Mon cœur est mis dans le linceul
De mon premier-né qu’on enterre ;
O mon fils ! tu n’es pas mort seul,
Quoique je reste sur la terre ;
Car je vivais pour t’adorer.
L’ange qui t’avait sous sa garde
De tous les dons du ciel aimait à te parer ;
Les enfants que la mort regarde
Ont un charme qui fait pleurer.
Tout mon bonheur a pris la route de ton âme ;
J’avais supplié Notre-Dame
De veiller longtemps sur ton sort :
Tu viens d’expirer dans ma couche ;
Le baiser du départ est resté sur ma bouche,
Froid comme le doigt de la mort.
Durant cette vie éphémère,
Je me ressouviendrai de ton dernier adieu.
Oh ! que les baisers de ta mère
T’arrivent dans le sein de Dieu.
Je passerai des nuits entières
A dire pour toi des prières.
Sous les ifs penchés du coteau.
Comme une fleur des champs, ton front s’incline et tombe :
Ma vie était près d’un berceau,
Elle sera près d’une tombe.
Et puisque ta jeune âme erre au sein des élus,
Mes yeux levés au ciel ne se baisseront plus.
Je n’avais qu’un espoir, le cercueil le dévore.
Mes songes seront tout mon bien.
Ils me rendront mon fils.
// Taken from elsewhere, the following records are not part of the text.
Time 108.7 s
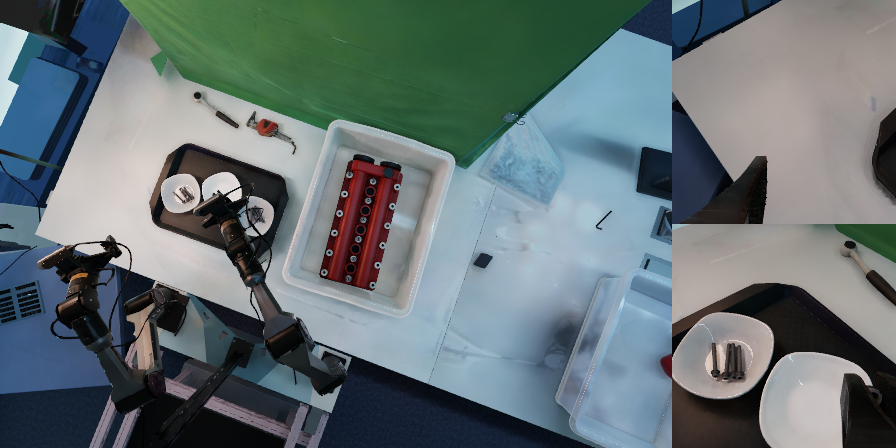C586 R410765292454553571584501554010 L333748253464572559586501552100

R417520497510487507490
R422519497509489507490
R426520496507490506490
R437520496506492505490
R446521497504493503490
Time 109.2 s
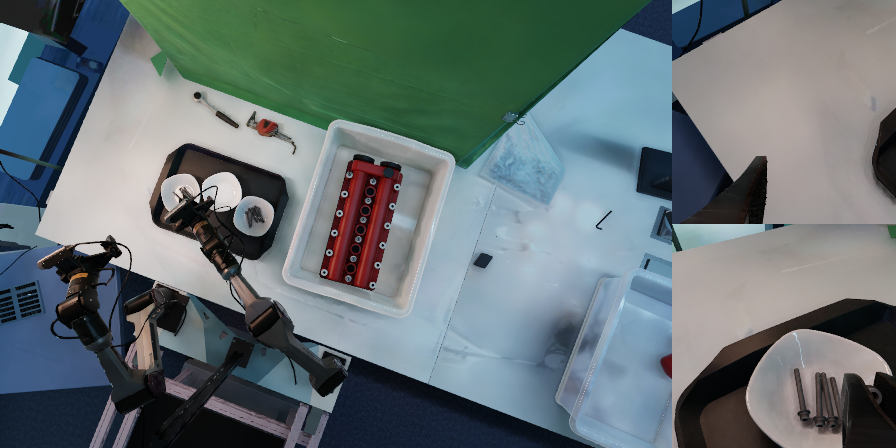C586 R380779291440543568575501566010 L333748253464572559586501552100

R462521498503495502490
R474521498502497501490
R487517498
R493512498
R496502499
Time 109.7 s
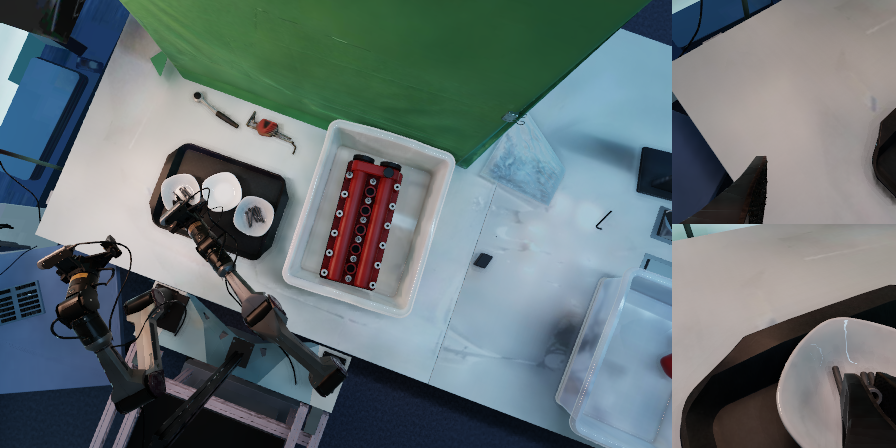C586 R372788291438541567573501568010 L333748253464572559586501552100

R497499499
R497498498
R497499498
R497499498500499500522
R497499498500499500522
Mais non… à chaque aurore,

Il faudrait dans mon cœur qu’il expirât encore.
Plus de sommeil pour moi, s’il ne ressemble au sien !!!

 

Tous les cœurs sont émus de cette plainte amère.
La vierge aborde en pleurs l’inconsolable mère.
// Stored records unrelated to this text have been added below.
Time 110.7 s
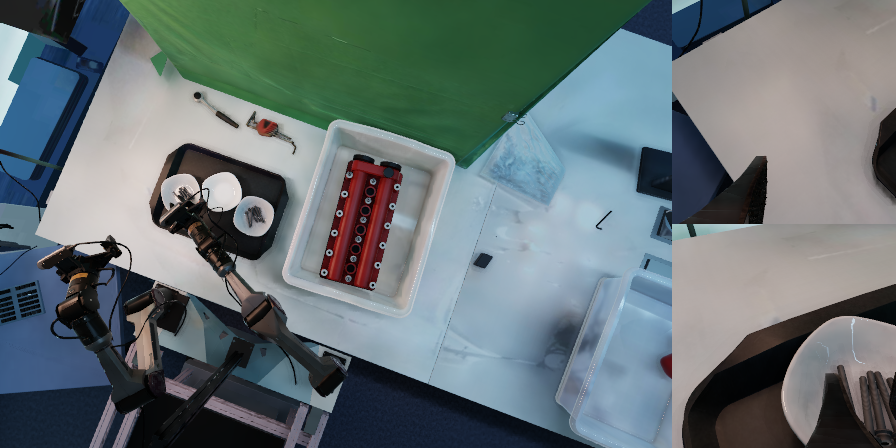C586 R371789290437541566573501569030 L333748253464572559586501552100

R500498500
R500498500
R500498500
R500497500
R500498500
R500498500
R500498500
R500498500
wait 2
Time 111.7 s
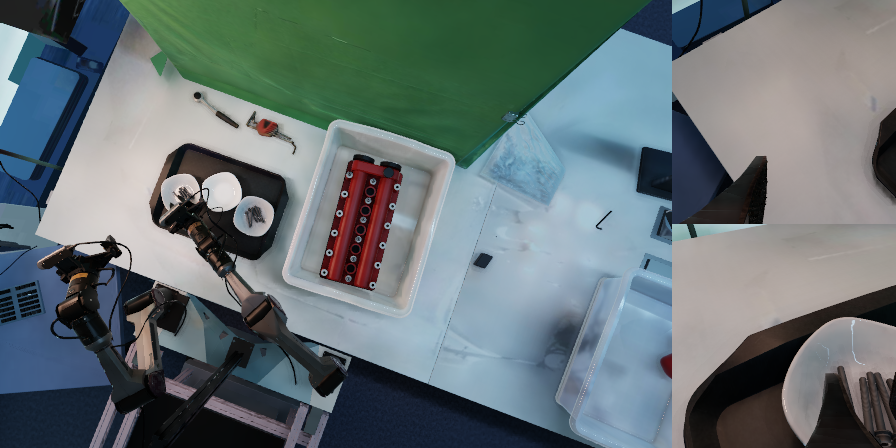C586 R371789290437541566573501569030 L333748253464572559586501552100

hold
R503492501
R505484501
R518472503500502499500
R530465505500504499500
« Ce jour de délivrance a du bonheur pour tous,
« Pauvre mère, dit-elle, il en aura pour vous ! »
Vers l’autel, à ces mots, la vierge, agenouillée,
Touche le front du mort, la guirlande effeuillée,
Et promenant trois fois sur le cercueil glacé
Le romarin bénit dans sa main balancé :
« L’enfant que vous pleurez n’est pas mort… il sommeille.
« Cherchez son cœur, il bat ; sa bouche, elle est vermeille.
« Ses yeux... sous vos baisers ils s’ouvrent à demi ;
« Reprenez votre enfant qui n’était qu’endormi.
« Moi, je viens, annonçant l’heure de délivrance,
« Ainsi que cet enfant ressusciter la France,
« La France déchirée à son dernier lambeau ;
« L’esclavage est plus lourd que le poids du tombeau ! »
Elle dit, et l’enfant, que le peuple environne,
Encor dans le cercueil joue avec sa couronne.